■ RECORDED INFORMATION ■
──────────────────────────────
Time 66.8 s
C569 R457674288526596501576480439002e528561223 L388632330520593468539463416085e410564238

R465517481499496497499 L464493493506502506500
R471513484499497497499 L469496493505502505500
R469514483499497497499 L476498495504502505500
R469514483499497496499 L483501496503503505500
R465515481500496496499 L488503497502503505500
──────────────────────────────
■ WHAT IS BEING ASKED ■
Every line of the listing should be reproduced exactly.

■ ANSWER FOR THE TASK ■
Time 66.8 s
C569 R457674288526596501576480439002e528561223 L388632330520593468539463416085e410564238

R465517481499496497499 L464493493506502506500
R471513484499497497499 L469496493505502505500
R469514483499497497499 L476498495504502505500
R469514483499497496499 L483501496503503505500
R465515481500496496499 L488503497502503505500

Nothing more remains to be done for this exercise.